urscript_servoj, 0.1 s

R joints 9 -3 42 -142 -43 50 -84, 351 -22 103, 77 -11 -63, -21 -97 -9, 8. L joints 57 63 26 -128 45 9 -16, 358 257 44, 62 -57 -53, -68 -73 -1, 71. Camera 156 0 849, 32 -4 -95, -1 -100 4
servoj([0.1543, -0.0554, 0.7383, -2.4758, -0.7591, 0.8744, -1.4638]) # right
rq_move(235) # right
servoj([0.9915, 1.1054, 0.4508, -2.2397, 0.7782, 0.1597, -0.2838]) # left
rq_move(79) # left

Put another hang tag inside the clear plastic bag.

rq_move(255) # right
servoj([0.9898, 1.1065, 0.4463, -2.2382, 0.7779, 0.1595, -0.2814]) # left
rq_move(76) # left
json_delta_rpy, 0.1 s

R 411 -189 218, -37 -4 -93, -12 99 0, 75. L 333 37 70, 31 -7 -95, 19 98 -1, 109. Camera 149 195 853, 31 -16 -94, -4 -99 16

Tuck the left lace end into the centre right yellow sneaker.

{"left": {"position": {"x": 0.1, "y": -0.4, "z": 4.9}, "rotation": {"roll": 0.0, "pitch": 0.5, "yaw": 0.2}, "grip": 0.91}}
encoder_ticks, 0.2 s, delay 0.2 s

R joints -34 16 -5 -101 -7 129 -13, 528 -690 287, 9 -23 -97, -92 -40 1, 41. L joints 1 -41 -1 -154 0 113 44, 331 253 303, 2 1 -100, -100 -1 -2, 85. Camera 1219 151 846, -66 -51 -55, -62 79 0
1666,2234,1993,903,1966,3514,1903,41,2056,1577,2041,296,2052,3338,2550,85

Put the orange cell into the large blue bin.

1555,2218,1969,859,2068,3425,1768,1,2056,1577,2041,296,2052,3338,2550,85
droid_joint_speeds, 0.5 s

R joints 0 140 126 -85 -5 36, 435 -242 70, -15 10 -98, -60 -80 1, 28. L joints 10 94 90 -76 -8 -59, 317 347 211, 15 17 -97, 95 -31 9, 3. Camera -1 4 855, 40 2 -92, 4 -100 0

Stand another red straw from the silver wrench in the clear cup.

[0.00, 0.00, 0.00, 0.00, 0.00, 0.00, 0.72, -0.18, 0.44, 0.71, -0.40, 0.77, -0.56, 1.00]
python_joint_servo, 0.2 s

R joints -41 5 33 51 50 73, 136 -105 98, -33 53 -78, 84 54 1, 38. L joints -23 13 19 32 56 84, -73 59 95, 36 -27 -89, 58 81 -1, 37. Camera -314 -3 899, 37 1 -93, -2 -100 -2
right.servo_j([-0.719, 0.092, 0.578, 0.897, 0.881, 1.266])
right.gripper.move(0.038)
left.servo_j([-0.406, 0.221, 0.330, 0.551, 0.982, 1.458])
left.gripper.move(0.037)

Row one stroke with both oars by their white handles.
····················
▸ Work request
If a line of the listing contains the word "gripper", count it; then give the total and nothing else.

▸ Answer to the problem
2